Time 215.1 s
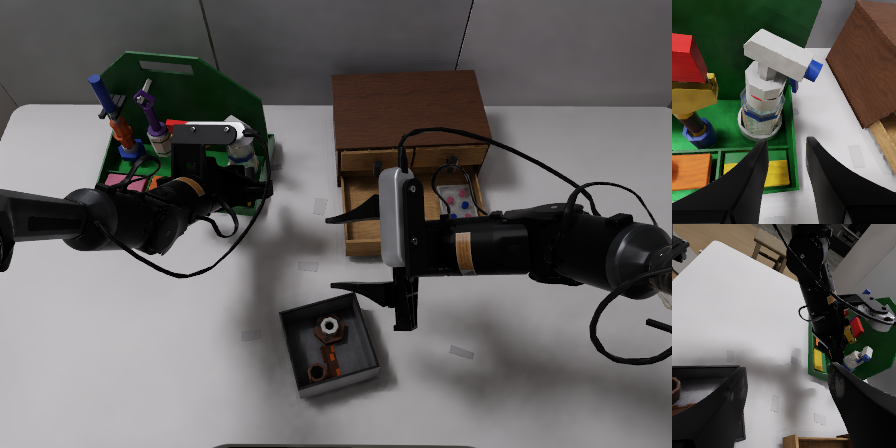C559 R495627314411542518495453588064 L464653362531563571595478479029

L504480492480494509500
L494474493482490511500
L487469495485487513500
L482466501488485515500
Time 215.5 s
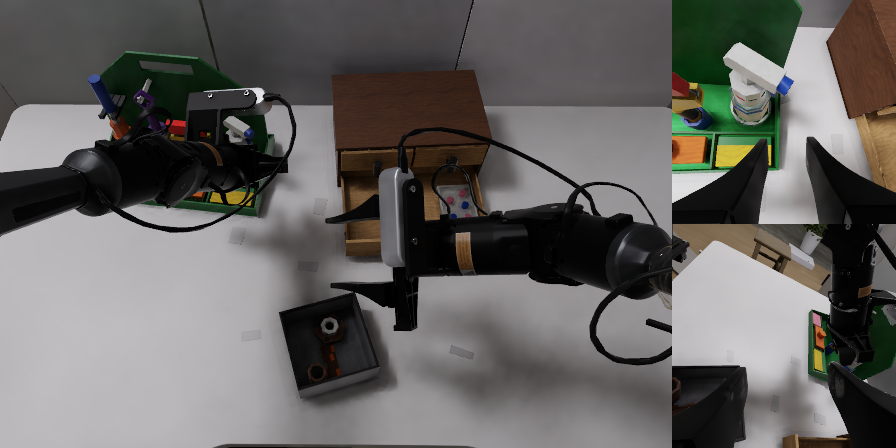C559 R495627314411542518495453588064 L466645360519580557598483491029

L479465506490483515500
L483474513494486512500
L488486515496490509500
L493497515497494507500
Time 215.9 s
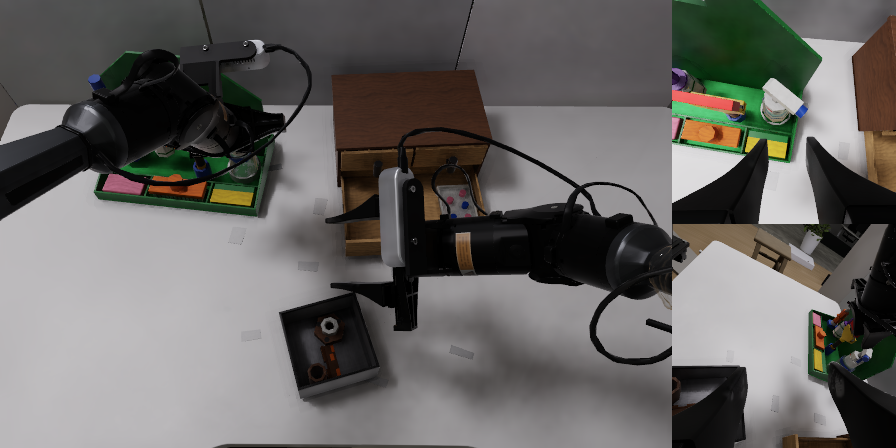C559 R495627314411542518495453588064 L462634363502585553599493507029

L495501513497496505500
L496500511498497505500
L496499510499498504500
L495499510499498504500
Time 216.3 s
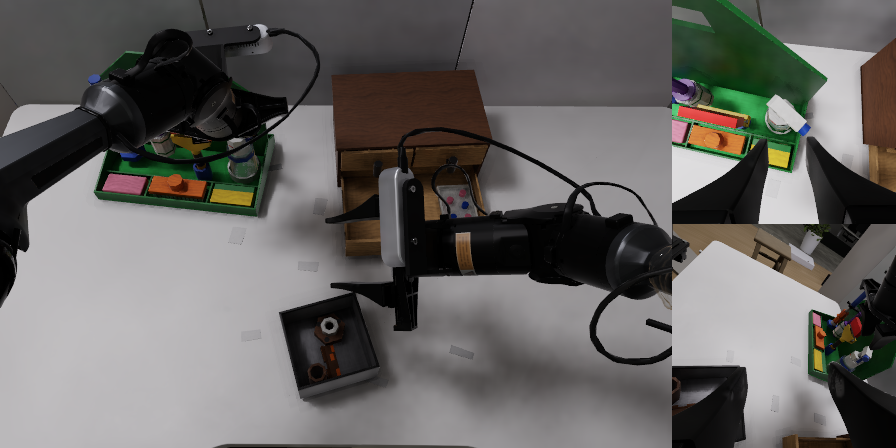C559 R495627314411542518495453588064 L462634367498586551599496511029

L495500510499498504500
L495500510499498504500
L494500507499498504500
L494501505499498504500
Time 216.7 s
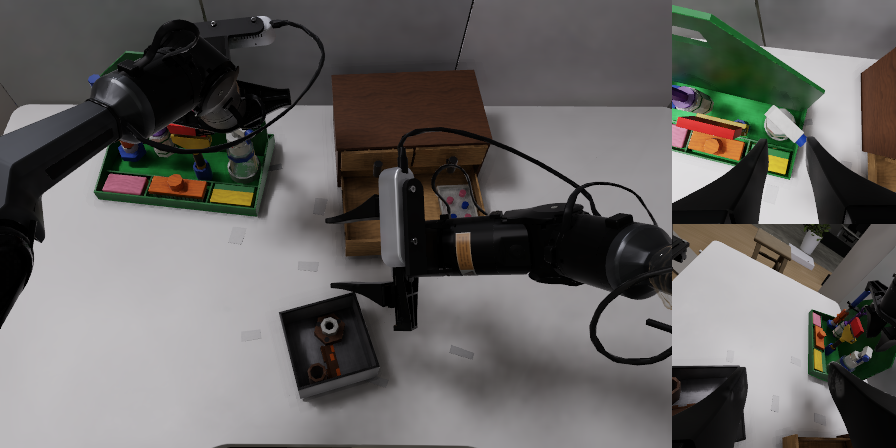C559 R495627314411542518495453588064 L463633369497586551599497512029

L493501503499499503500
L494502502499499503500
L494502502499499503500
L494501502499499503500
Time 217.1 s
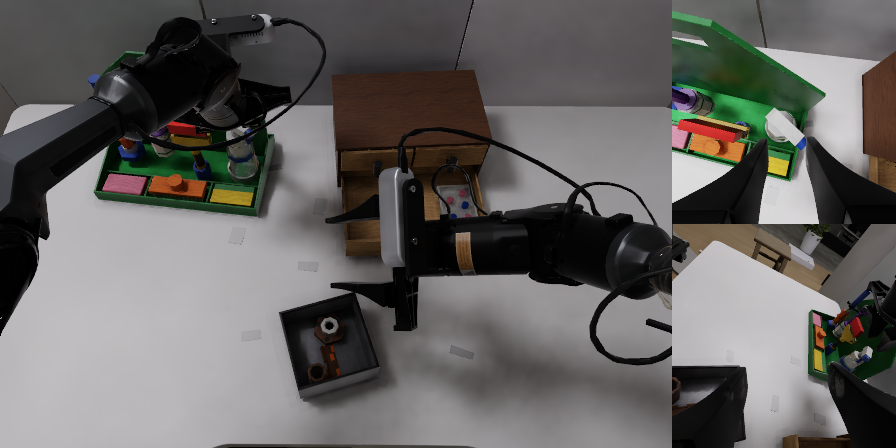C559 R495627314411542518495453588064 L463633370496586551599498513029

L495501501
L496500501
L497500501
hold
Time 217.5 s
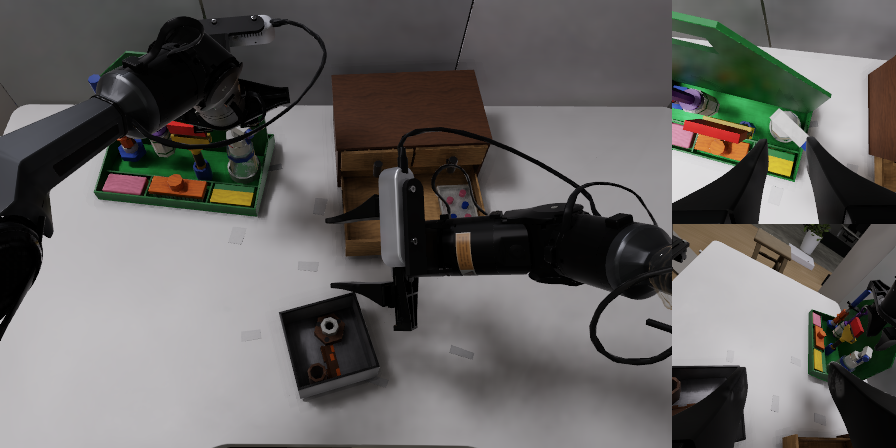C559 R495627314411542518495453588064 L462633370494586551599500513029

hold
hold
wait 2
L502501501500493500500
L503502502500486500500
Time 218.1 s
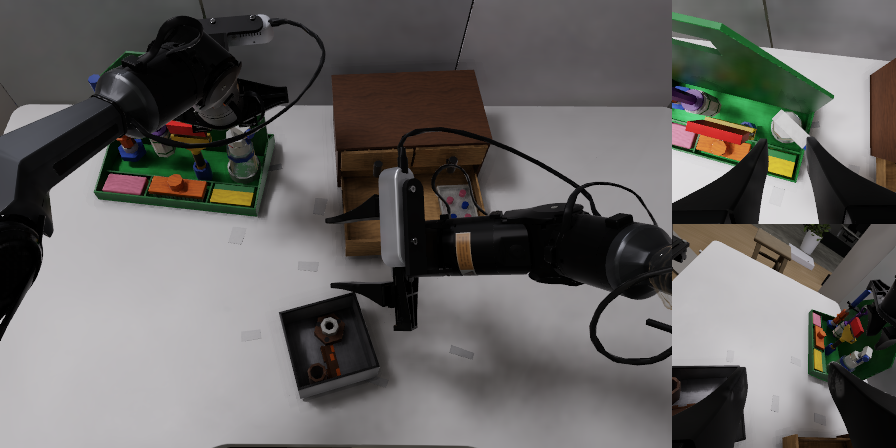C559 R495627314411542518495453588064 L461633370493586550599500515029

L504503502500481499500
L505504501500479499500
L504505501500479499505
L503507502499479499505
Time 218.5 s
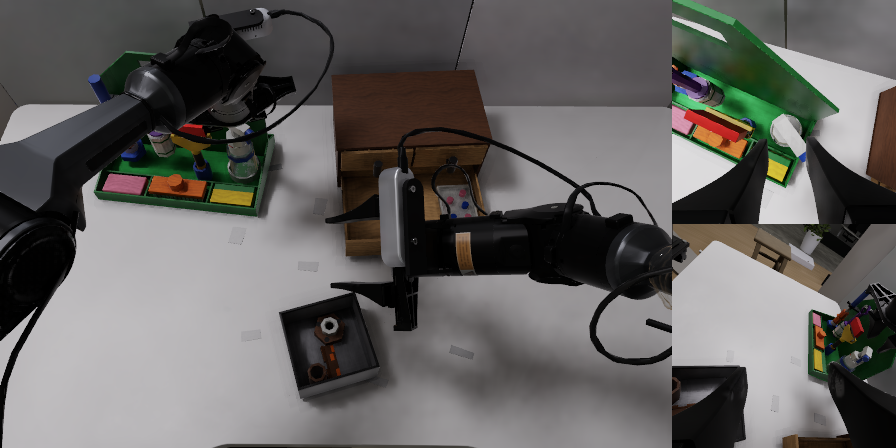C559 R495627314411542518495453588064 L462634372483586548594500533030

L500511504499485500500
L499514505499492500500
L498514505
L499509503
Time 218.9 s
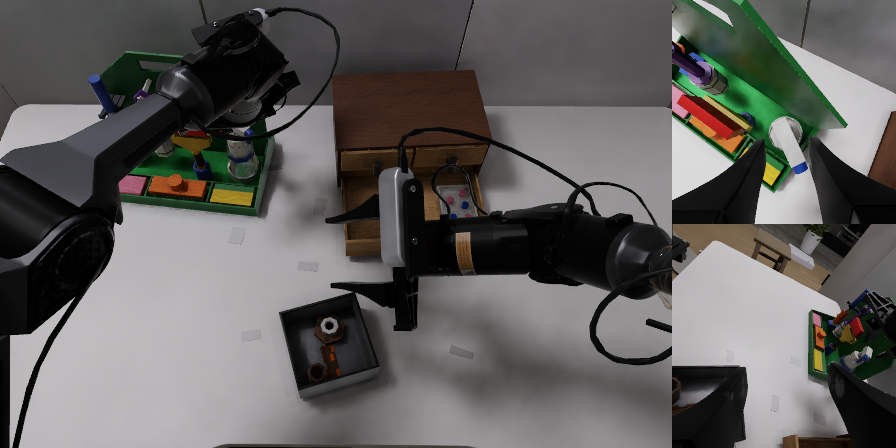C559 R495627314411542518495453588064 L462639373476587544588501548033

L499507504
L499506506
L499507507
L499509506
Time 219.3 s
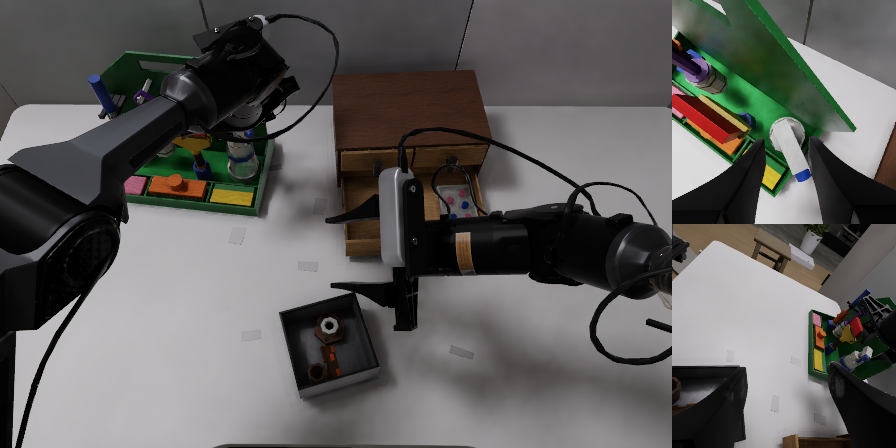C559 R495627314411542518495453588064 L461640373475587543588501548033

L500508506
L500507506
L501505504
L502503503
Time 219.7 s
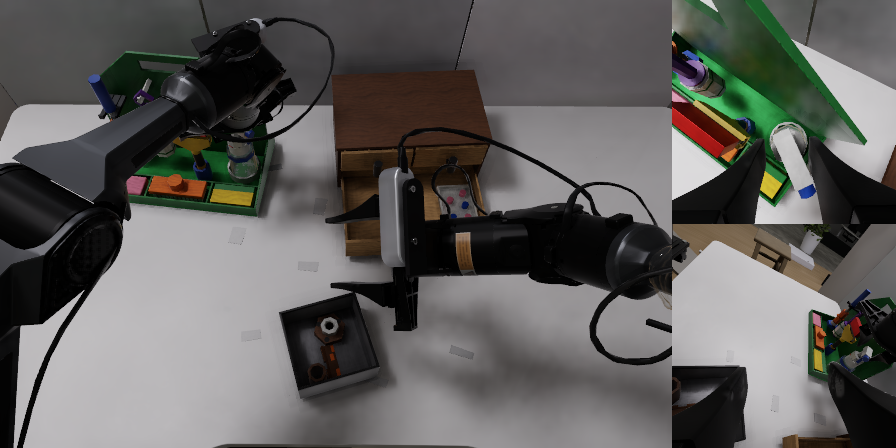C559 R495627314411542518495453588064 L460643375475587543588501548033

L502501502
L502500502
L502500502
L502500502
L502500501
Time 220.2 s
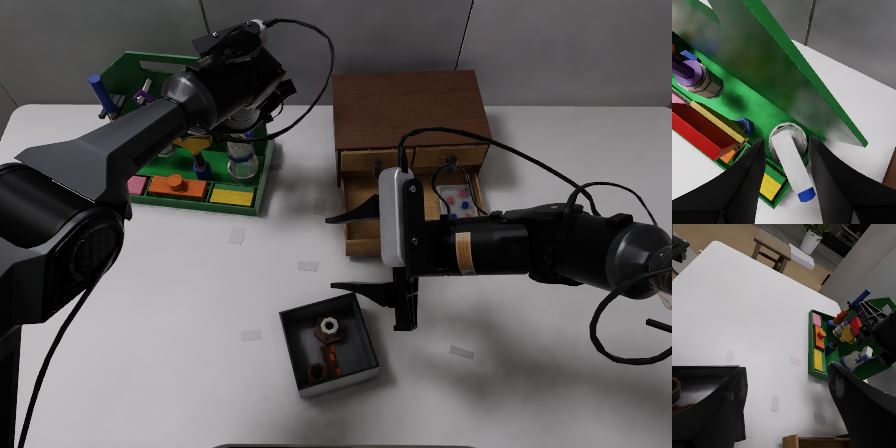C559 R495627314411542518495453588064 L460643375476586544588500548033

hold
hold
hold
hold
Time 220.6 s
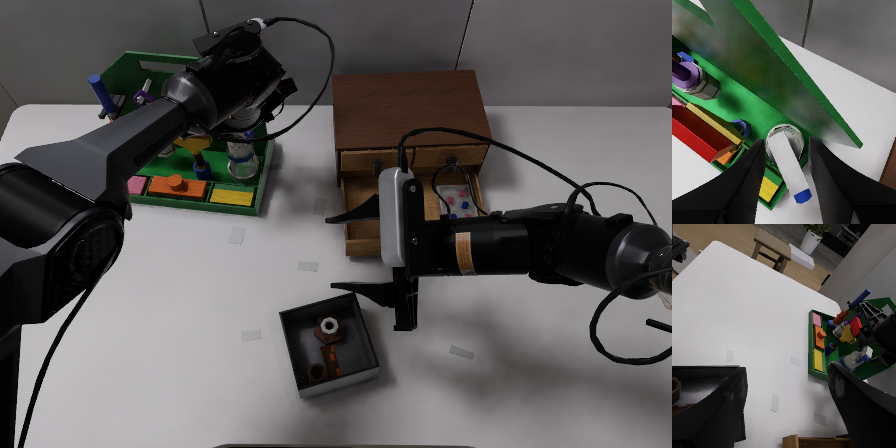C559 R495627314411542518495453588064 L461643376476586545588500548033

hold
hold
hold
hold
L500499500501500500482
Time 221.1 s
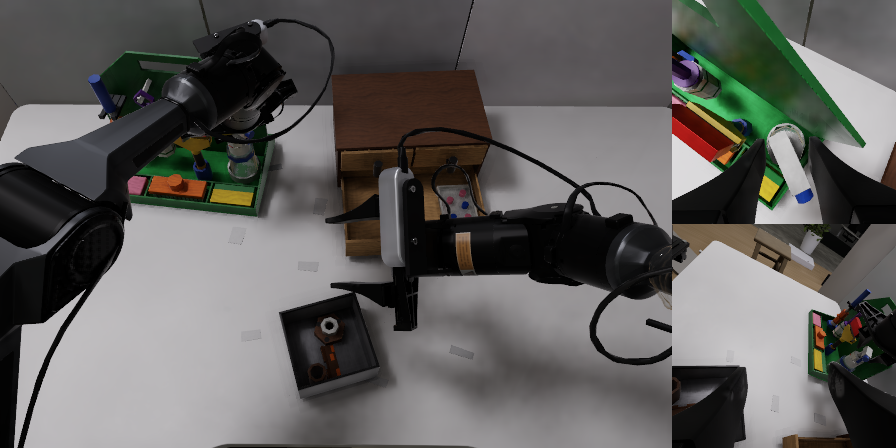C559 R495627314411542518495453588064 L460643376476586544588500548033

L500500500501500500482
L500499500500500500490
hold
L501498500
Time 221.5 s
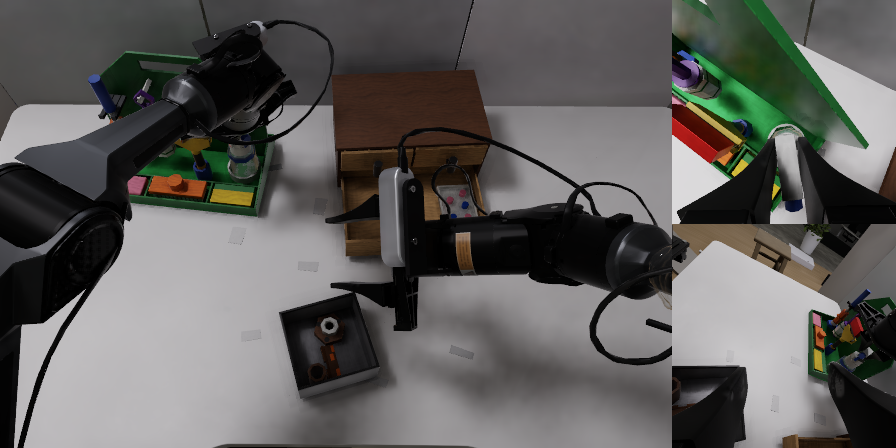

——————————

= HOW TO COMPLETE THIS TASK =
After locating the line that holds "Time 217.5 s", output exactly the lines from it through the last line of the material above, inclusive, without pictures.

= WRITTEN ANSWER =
Time 217.5 s
C559 R495627314411542518495453588064 L462633370494586551599500513029

hold
hold
wait 2
L502501501500493500500
L503502502500486500500
Time 218.1 s
C559 R495627314411542518495453588064 L461633370493586550599500515029

L504503502500481499500
L505504501500479499500
L504505501500479499505
L503507502499479499505
Time 218.5 s
C559 R495627314411542518495453588064 L462634372483586548594500533030

L500511504499485500500
L499514505499492500500
L498514505
L499509503
Time 218.9 s
C559 R495627314411542518495453588064 L462639373476587544588501548033

L499507504
L499506506
L499507507
L499509506
Time 219.3 s
C559 R495627314411542518495453588064 L461640373475587543588501548033

L500508506
L500507506
L501505504
L502503503
Time 219.7 s
C559 R495627314411542518495453588064 L460643375475587543588501548033

L502501502
L502500502
L502500502
L502500502
L502500501
Time 220.2 s
C559 R495627314411542518495453588064 L460643375476586544588500548033

hold
hold
hold
hold
Time 220.6 s
C559 R495627314411542518495453588064 L461643376476586545588500548033

hold
hold
hold
hold
L500499500501500500482
Time 221.1 s
C559 R495627314411542518495453588064 L460643376476586544588500548033

L500500500501500500482
L500499500500500500490
hold
L501498500
Time 221.5 s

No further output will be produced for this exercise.